Ellen Ruppel Shell is professor of journalism at Boston University and a widely-published author. The Job is one of the very best books (of many dozens) assessing the changing work and employment scene. Part One is about “Our National Jobs Disorder.” It used to be argued that technology is flattening organizations and has liberating, empowering potential for workers at all levels. But as robots and artificial intelligence take over more and more jobs the profits have gone to the few at the top. Workers have not been cut into the profits from the increased productivity and efficiency of technology-driven jobs. What jobs remain after the tech invasion are often unsatisfying and unguaranteed.  

But work is so central to our humanity, identity, and happiness. Shell makes important distinctions between “work” and “job.” We need jobs to earn money and pay our expenses.  We need opportunities to work to find meaning and purpose in developing our gifts and selves, and in serving others in positive ways. She stresses that the unpaid work of raising children or being a community volunteer can very well fulfill our need for good work – but the question of how to pay our bills remains. “Our challenge is helping people find and sustain work that offers them an opportunity to make a contribution, to make them feel worthwhile, and to make meaning for themselves” (p. 320). The “work we desperately want and need to get done [is] caring work, creative work, building work, healing work, artistic work” (p. 321). Wow: sounds just like the theology and philosophy of work of people made in the image and likeness of the Creator and Healer.

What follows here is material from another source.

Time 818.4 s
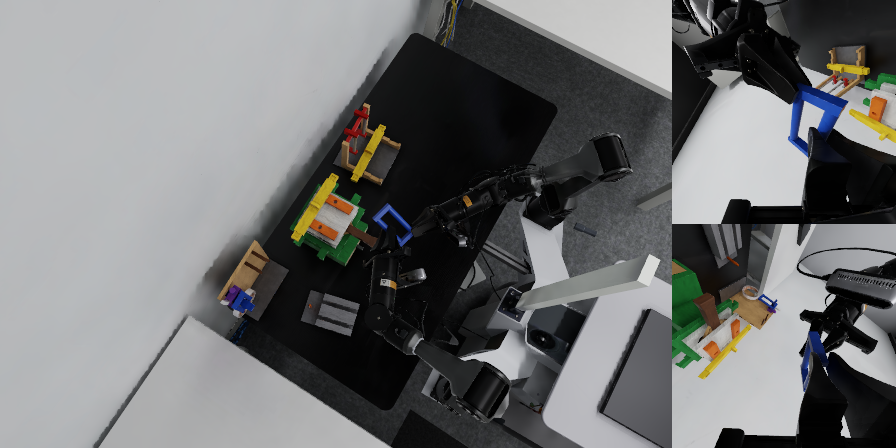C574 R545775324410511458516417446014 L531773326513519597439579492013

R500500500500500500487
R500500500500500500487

Shell provides convincing historical research and statistics along with many stories of working individuals coping with bad jobs and unemployment as well as finding places to flourish. There are stories of successful transitions from financially rewarding but meaningless jobs to creative entrepreneurship of various kinds. Shell argues that our educational system focuses too much on acquiring the latest (narrow) list of job skills, and not nearly enough on the broader humanities goals of shaping lives and minds for meaningful work and citizenship. The thrust of her book is in part that individuals need to get free from the kind of job obsession that leads to stress and unhappiness and think more creatively about how to find good work.  

But she also is certain that “our work disorder is about a deficit of political will to frame the challenges clearly and honestly” (p. 319). We need a refocused, shared set of principles and priorities that recognize the essential importance of good work opportunities. A “health care system that uncouples good work from good health” and “remove(s) health care costs from business ledgers” would be part of such a response, freeing us from our desperation to find any job with health care coverage. Finding ways to value and compensate caregivers, teachers, and artists is also essential. So the answer is not just a simplistic “bring back those coal mining jobs” or “bring those low wage garment worker jobs back to the USA” strategy but a more far reaching change, something like a society-wide recognition that everyone has a “right to meaningful work” (as well as a “right to basic health care).” Where is the political will? Where is the leadership for such a move on the scale of FDR’s New Deal?

I would just point out that there is something in between the individual and the state: the church. It is impossible to load all responsibility on autonomous individuals – and it is utopian to wait for Washington or Sacramento to solve our work challenges (nor is hoping for Wall Street and corporate leadership very promising). Churches can start teaching and practicing the holistic discipleship of their Bibles – empowering and mobilizing their people for workplace creativity and discipleship. It has been done before and is happening now in various places. We need more of this!